On 28.11.23 18:13, Peter Xu wrote:
On Tue, Nov 28, 2023 at 05:39:35PM +0100, David Hildenbrand wrote:
Quoting from the cover letter:

"We have hugetlb special-casing/checks in the callers in all cases either
way already in place: it doesn't make too much sense to call generic-looking
functions that end up doing hugetlb specific things from hugetlb
special-cases."

I'll take this one as an example: I think one goal (of my understanding of
the mm community) is to make the generic looking functions keep being
generic, dropping any function named as "*hugetlb*" if possible one day
within that generic implementation. I said that in my previous reply.

Yes, and I am one of the people asking for that. However, only where it makes sense (e.g., like page table walking, GUP as you said), and only when it is actually unified.

I don't think that rmap handling or fault handling will ever be completely unified to that extreme, and it might also not be desirable. Just like we have separate paths for anon and file in areas where they are reasonable different.

What doesn't make sense is using patterns like:

page_remove_rmap(subpage, vma, folio_test_hugetlb(folio));

and then, inside page_remove_rmap() have an initial folio_test_hugetlb() check that does something completely different.

So each and everyone calling page_remove_rmap (and knowing that it's certainly not a hugetlb folio) has to run through that check.

Then, we have functions like page_add_file_rmap() that look like they can be used for hugetlb, but hugetlb is smart enough and only calls page_dup_file_rmap(), because it doesn't want to touch any file/anon counters. And to handle that we would have to add folio_test_hugetlb() inside there, which adds the same as above, trying to unify without unifying.
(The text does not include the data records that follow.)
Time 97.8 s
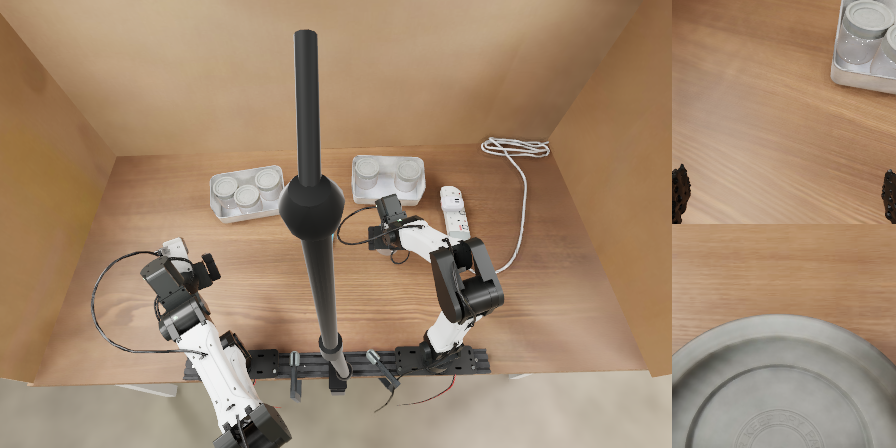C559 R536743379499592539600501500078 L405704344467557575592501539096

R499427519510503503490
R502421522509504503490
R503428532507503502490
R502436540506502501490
Once we're in the area of folio_add_file_rmap_range(), it all stops making sense, because there is no way we could possibly partially map a folio today. (and if we can in the future, we might still want separate handling, because most caller know with which pages they are dealing, below)

Last but not least, it's all inconsistent right now with hugetlb_add_anon_rmap()/hugetlb_add_new_anon_rmap() being there because they differ reasonably well from the "ordinary" counterparts.


Having that "*hugetlb*" code already in the code base may or may not be a
good reason to further move it upward the stack.

If you see a path forward in the foreseeable future where we would have code that doesn't special-case hugetlb in rmap calling code already, I'd be interested in that.

hugetlb.c knows that it's dealing with hugetlb pages.

huge_memory.c knows that it's dealing with PMD-mapped thp.

memory.c knows that it it's dealing with PTE-mapped thp or small folios.

Only migrate.c (and e.g., try_to_unmap()) in rmap.c handle different types. But there is plenty of hugetlb special-casing in there that I don't really see going away.


Strong feelings? No, I don't have. I'm not knowledged enough to do so.

I'm sure you are, so I'm trusting your judgment :)

I don't think going in the other direction and e.g., removing hugetlb_add_anon_rmap / hugetlb_add_new_anon_rmap is making a unification that is not really reasonable. It will only make things slower and the individual functions more complicated.

--
Cheers,

David / dhildenb